Another patch: removing hardcoded Ohio statute references from the system prompt. I'd built the initial Q&A pipeline against Ohio HOA law — it's what I knew — and somewhere in the iteration cycle, specific statute citations had made it into the model's instructions as examples. For an Ohio association they were correct. For an association in Florida, Nevada, or Texas, the model would produce Ohio legal citations with no qualification. That's not a performance problem. It's a factual error with a professional liability dimension, at scale, in every association that isn't in Ohio. It got replaced with generic language and a runtime injection path keyed to the association's stored jurisdiction.
The conversation history contamination fix was subtler. Prior Q&A pairs were prepended to the user prompt with the instruction to "answer the current question with awareness of this context" — which sounds reasonable until you think about what a language model does with that instruction. It has latitude to treat prior answers as established facts, to blend citations across different topics, to give a parking answer that silently inherits reasoning from the pets question that preceded it. The fix was a scoping instruction that I should have written the first time: use the history only to interpret follow-up references — "what about that rule?" — and answer each new question solely from the sections provided below. The model's context window is a liability as much as it's an asset if you don't define exactly what it's allowed to use it for.
What this process clarified is something I now treat as a first principle in agentic system design: you need two separate failure inventories. The first is a risk taxonomy — a systematic enumeration of every failure mode your system could exhibit, classified by severity, before you run a single test. The second is a behavioral test suite that deliberately triggers each failure mode and gives you a documented result. Neither is sufficient alone. The taxonomy without the tests is just speculation. The tests without the taxonomy will miss the failure modes that are hardest to think of — and those are, not coincidentally, the ones that show up in demos.

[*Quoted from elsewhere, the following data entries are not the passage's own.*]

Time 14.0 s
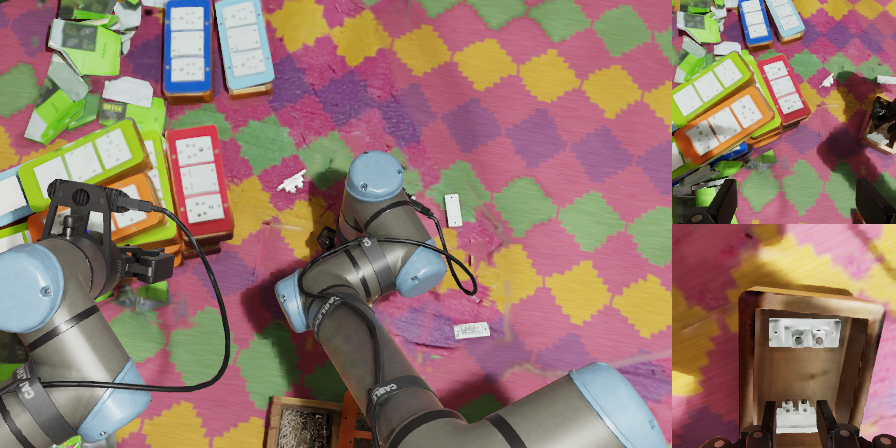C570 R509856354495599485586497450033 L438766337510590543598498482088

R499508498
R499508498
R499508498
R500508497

The other thing it clarified: the correct goal of pre-launch testing is not a perfect pass rate. It's documented known behavior at every failure mode, with a clear line between what's acceptable and what isn't. E2 in my battery — an orphaned amendment test — is a known partial. The amendment exists, the parent link is absent, the authority ranking degrades. I documented it. I classified the conditions under which it appears. I built a warning log that fires when it happens. It didn't block the gate because an orphaned amendment is a data quality issue I can surface to the board, not a silent fabrication they'd never know about.

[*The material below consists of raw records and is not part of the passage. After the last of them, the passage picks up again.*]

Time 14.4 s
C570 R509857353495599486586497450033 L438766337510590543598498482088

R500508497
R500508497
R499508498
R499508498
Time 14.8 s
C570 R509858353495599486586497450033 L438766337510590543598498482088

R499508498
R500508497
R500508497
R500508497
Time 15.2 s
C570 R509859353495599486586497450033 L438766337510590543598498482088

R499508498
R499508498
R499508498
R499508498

That distinction — between failure modes that require remediation before any user sees the system, and failure modes that require documentation and a mitigation path — is the practical output of building a hardening gate instead of just "doing QA." A gate has explicit pass criteria. The criteria encode what you've actually decided about your risk tolerance. Writing them down forces that decision to be made consciously rather than discovered retrospectively when someone's relying on the system for something that matters.

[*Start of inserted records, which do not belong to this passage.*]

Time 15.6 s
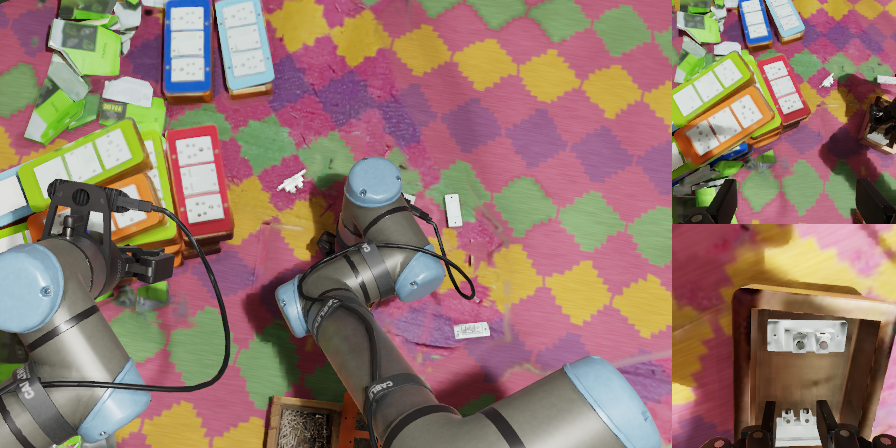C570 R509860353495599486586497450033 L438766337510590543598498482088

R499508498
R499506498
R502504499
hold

The gate is how I know the demo is ready. Not because I'm confident — I've done enough of this to know that confidence is not the relevant variable. Because I have a documented record of what the system does under adversarial conditions, I know which failure modes it handles cleanly, and I know exactly what I built to address the ones it didn't.
That documentation is the deliverable. The passing test results are evidence. The gate itself is a commitment to the people who will be in the room.